— В семь или восемь лет. Правда, случилось так, что мое первое знакомство с оперой едва не закончилось трагедией. Мой отец водил дружбу с полицейским комиссаром по имени Кьянез, внешне походившим на Бена Тюрпена. Этот комиссар разыгрывал из себя крутого парня, у него была репутация человека, который может навести ужас на самых закоренелых преступников. На деле же это был человек с мягким сердцем, страстно любящий музыку, особенно оперу. У него была постоянная ложа в Муниципальном театре, куда имел доступ и мой отец. Как-то отец прихватил с собой и меня. Давали «Рыцарей из Экебю» Дзандоная[15]. Ложа комиссара располагалась прямо над оркестровой ямой, и оттуда было хорошо видно, что происходило за кулисами: неистово суетившаяся бесконечная череда людей, толстые женщины, полоскавшие горло из огромных цветных стаканов, завывающие певцы. В самом начале действие разворачивалось в устрашающей пещере нибелунгов, в логовище грозного божества, то ли Вулкана, то ли Вотана[16]… Там была кузница, где ковали оружие, с огромным гонгом. Хор демонов-кузнецов запевал: «Падает молот / падает с ужасным грохотом / о, рыцари из Экебю» («Cali il maglio / tuoni giu / cavaliers d’Ekebu»). В это время раздались сильные удары гонга, и демоны-кузнецы стали испускать жуткие крики. Я в тот вечер был одет как Гамлет, в черной бархатной куртке с белым кружевным воротником вокруг шеи. И тут отец вдруг заметил, что мои кружева испачканы кровью. Из-за ударов гонга у меня лопнула барабанная перепонка, и кровь брызнула на мой кружевной воротник. Меня немедленно отвезли в больницу, и это просто чудо, что я не остался на всю жизнь глухим.
— Не знаю, не уверен. Опера, как я уже тебе говорил, всегда неодолимо влекла меня, особенно «Аида», с которой я ощущал какую-то особую, я бы сказал, интимную связь. В 1938 году мы с моим другом Ринальдо Геленгом были статистами в «Аиде», которую давали в термах Каракаллы. Мы изображали нумидийских воинов, сопровождавших Амонасро, отца Аиды. Мы зарабатывали по пять лир за вечер. И главной нашей задачей было не допустить, чтобы на наши теннисные туфли падали огромные, мягкие, пахнущие шпинатом комья экскрементов, которыми слоны щедро усеивали сцену. Но особой привязанности к опере или театру я не испытывал. Особенно трудно мне было на протяжении действия сохранять внимание.

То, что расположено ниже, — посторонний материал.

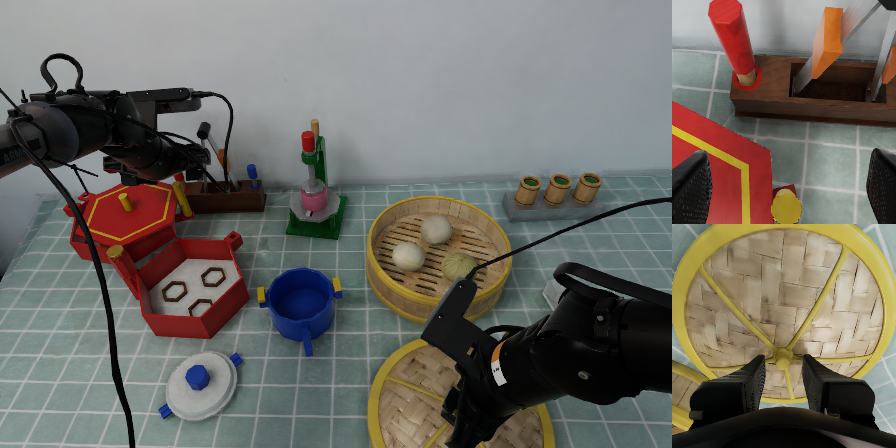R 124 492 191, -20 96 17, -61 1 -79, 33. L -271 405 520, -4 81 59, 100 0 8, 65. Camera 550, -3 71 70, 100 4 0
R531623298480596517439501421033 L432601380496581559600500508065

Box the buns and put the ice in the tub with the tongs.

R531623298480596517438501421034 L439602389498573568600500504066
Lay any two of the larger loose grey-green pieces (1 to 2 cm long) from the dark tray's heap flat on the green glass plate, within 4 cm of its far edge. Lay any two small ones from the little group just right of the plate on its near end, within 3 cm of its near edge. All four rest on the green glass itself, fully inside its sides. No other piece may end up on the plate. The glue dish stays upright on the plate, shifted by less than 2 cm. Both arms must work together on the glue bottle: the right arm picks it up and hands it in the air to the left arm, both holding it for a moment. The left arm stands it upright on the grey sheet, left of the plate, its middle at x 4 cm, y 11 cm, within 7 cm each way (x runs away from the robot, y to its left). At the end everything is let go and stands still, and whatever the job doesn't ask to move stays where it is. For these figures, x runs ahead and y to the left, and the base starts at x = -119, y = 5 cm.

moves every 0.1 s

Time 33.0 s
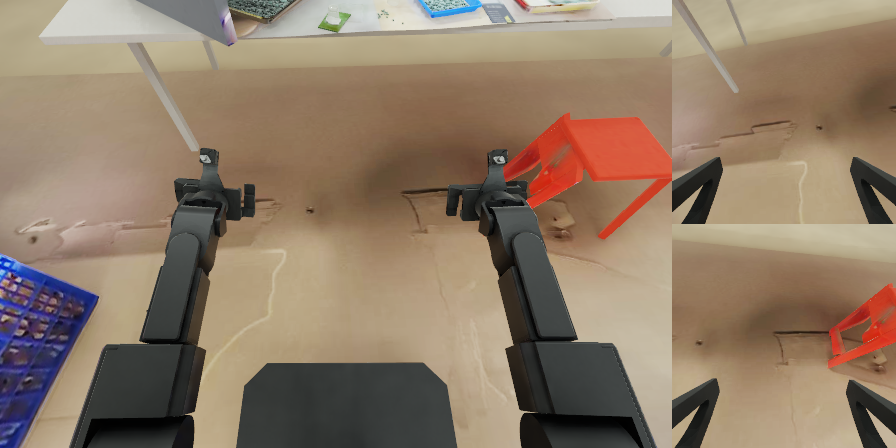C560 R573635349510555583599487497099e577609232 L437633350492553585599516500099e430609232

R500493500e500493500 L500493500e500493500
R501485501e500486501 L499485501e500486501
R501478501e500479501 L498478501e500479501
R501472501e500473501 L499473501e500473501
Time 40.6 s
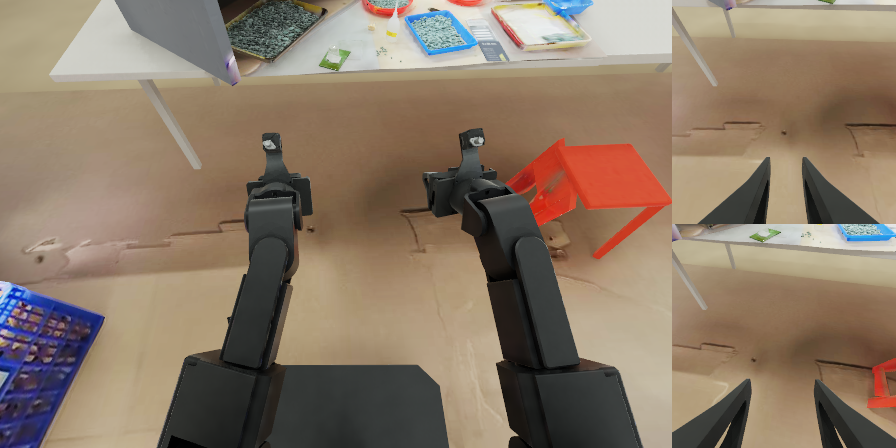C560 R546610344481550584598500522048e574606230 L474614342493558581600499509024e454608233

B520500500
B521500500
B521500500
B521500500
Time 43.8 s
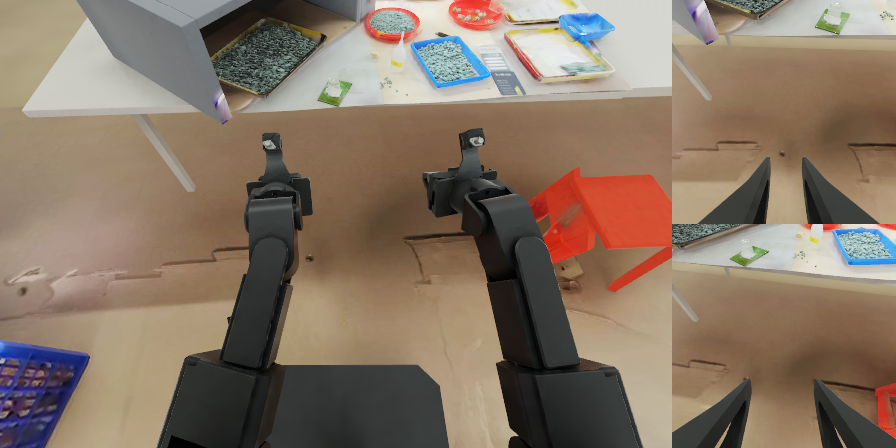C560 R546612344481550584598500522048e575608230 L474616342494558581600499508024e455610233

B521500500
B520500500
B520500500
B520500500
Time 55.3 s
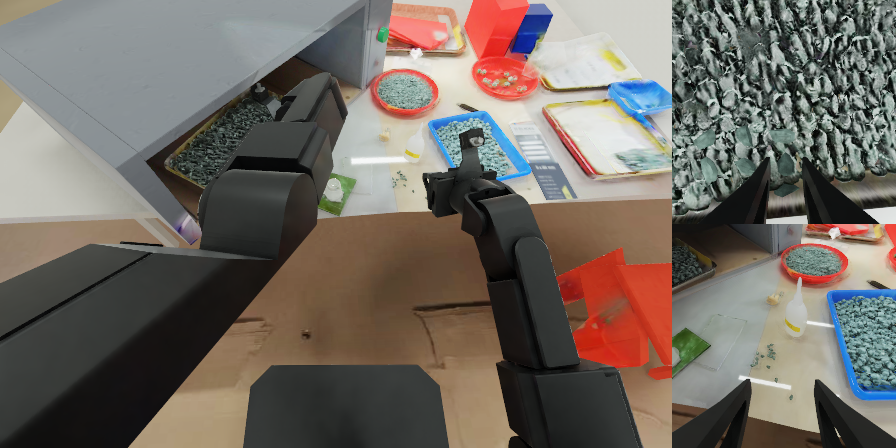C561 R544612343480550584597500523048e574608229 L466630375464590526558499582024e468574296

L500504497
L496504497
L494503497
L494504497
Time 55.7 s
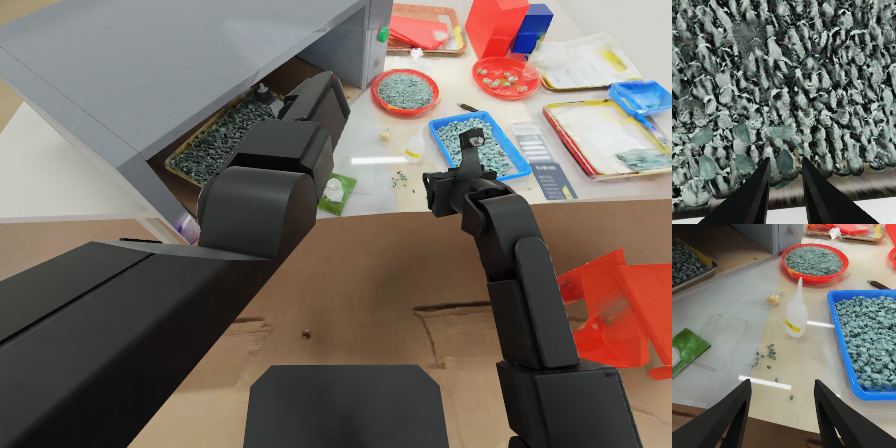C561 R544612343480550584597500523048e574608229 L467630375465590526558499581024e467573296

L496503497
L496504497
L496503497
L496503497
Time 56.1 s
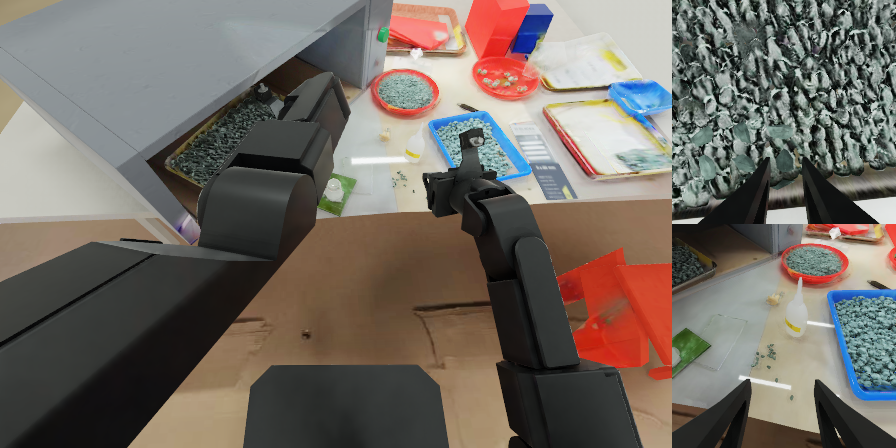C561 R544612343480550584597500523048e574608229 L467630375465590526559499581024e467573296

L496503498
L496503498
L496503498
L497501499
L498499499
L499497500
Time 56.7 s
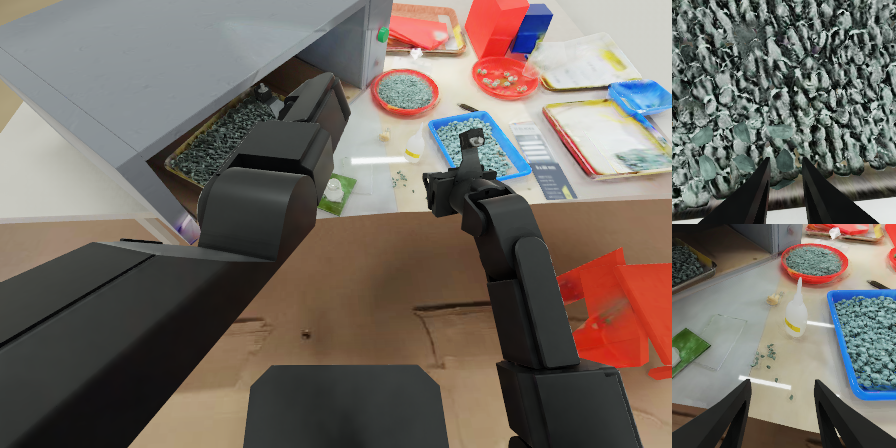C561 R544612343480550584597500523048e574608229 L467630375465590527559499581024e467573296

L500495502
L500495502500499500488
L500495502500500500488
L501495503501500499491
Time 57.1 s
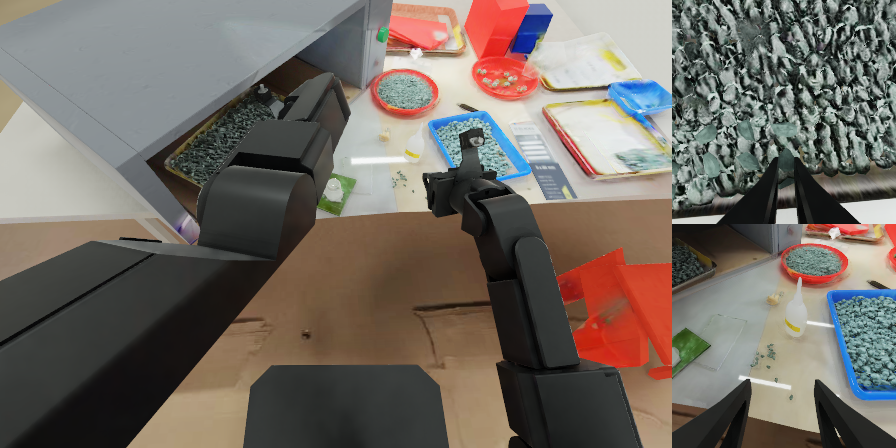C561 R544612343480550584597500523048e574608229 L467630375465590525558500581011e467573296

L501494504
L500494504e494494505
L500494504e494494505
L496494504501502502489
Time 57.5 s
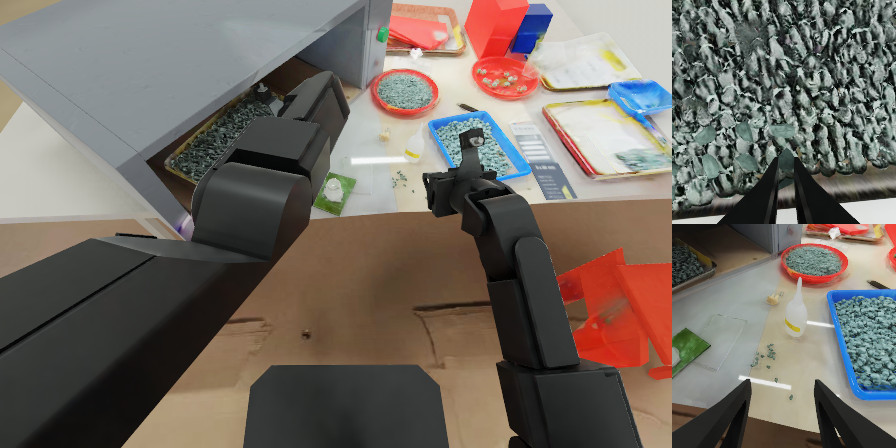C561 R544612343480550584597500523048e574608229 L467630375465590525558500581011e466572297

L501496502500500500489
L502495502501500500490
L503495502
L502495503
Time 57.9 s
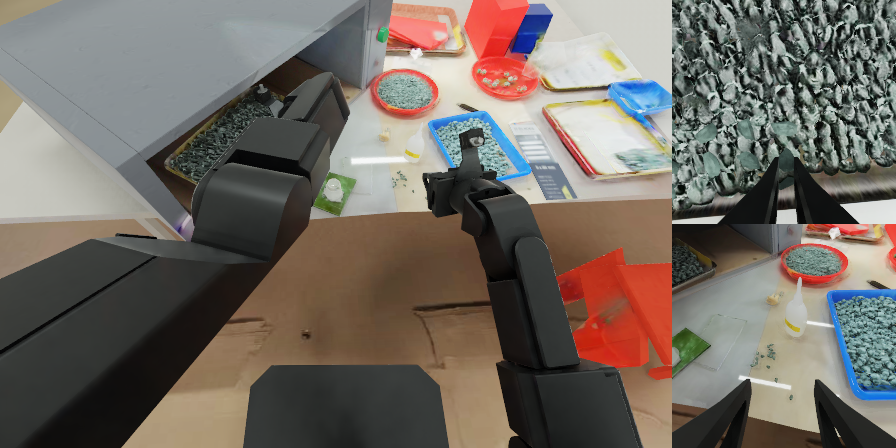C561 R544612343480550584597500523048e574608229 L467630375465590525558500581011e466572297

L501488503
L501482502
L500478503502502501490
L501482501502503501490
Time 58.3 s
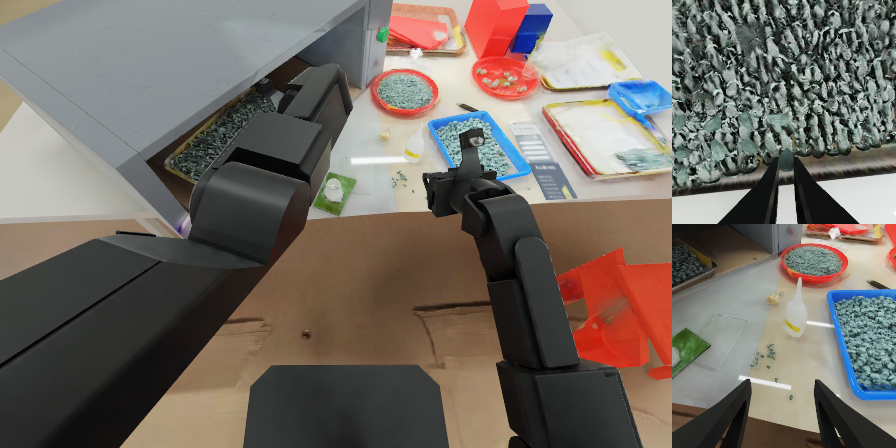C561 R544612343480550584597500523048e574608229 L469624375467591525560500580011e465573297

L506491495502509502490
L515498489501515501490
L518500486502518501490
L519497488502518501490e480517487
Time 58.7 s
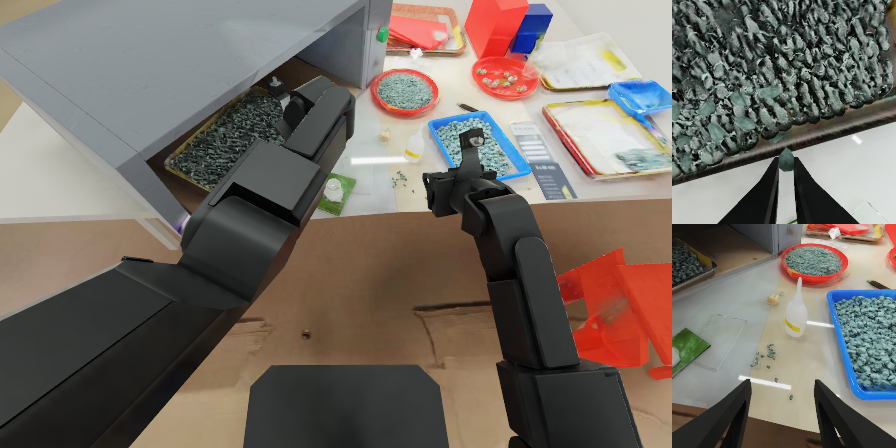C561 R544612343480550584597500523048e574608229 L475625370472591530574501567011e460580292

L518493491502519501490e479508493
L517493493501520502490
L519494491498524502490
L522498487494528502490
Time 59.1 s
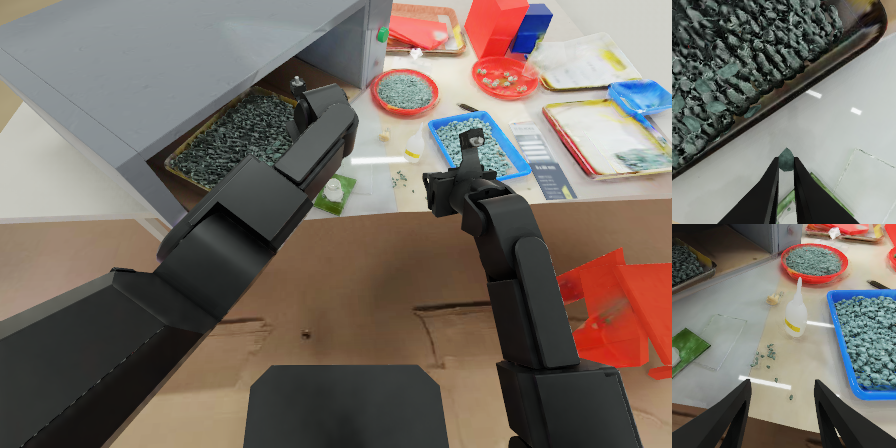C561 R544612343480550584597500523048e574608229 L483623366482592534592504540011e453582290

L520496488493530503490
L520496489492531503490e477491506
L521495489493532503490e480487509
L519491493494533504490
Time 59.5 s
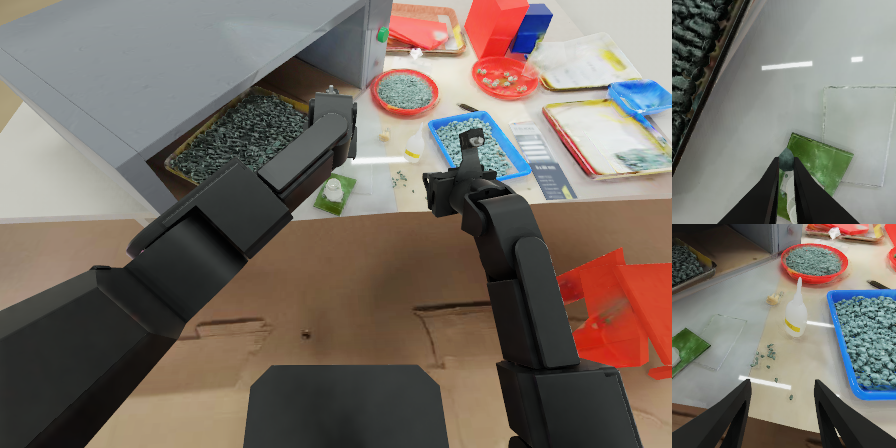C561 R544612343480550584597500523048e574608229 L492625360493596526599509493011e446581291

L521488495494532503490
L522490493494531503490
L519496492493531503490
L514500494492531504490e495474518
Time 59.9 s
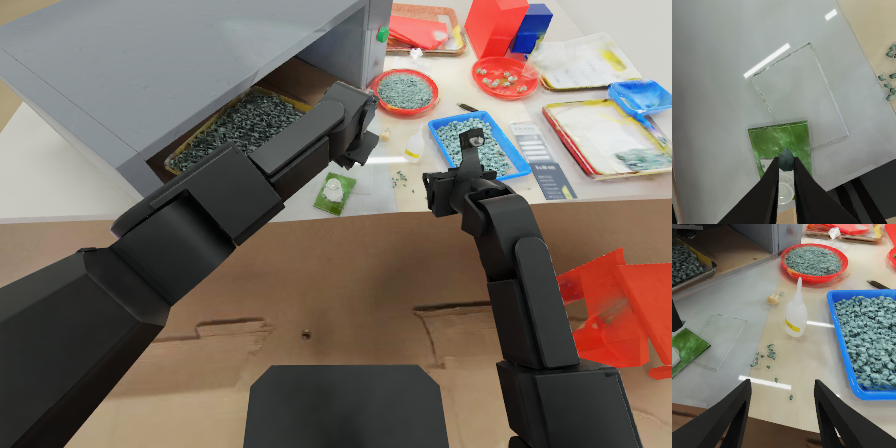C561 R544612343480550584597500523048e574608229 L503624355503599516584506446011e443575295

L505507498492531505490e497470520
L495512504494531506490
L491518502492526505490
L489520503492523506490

— Больше всего в театральном представлении мне нравится все, что предваряет спектакль: фойе, билетерши, несколько слов, которыми перед началом перекидываешься с друзьями, ложи, звонки, приглушенный свет, затем темнота, тишина, покашливание и, наконец, распахивающийся занавес. Но как только на сцене появляется кто-нибудь, кто начинает двигаться и говорить, меня тут же охватывает желание сбежать. И все же, хоть я и не люблю там находиться, меня привлекает партер, это место, где люди, затаив дыхание, будто под гипнозом, вынуждены молчать, где нельзя прошептать даже слово и приходится сдерживаться, чтобы не чихнуть. Причина кроется в том, что мы подвергались в школе своего рода террору в отношении чтения на греческом трагедий Эсхила, Софокла, Еврипида, и это отпечаталось в нашем сознании, породив неизбывный условный рефлекс.
— Мне не столько хотелось стать постановщиком, скорее — ведущим хеппенинга, медиумом на спиритическом сеансе, мне хотелось возглавить труппу комедийных актеров. Даже когда, уже гораздо позже, я начал разъезжать со странствующей театральной труппой, меня привлекал не сам спектакль, а наши перемещения, вокзалы, гостиницы, мимолетные романы с горничными…
— Толстые губы жены начальника вокзала Савиньяно, которая подарила мне первый в моей жизни поцелуй.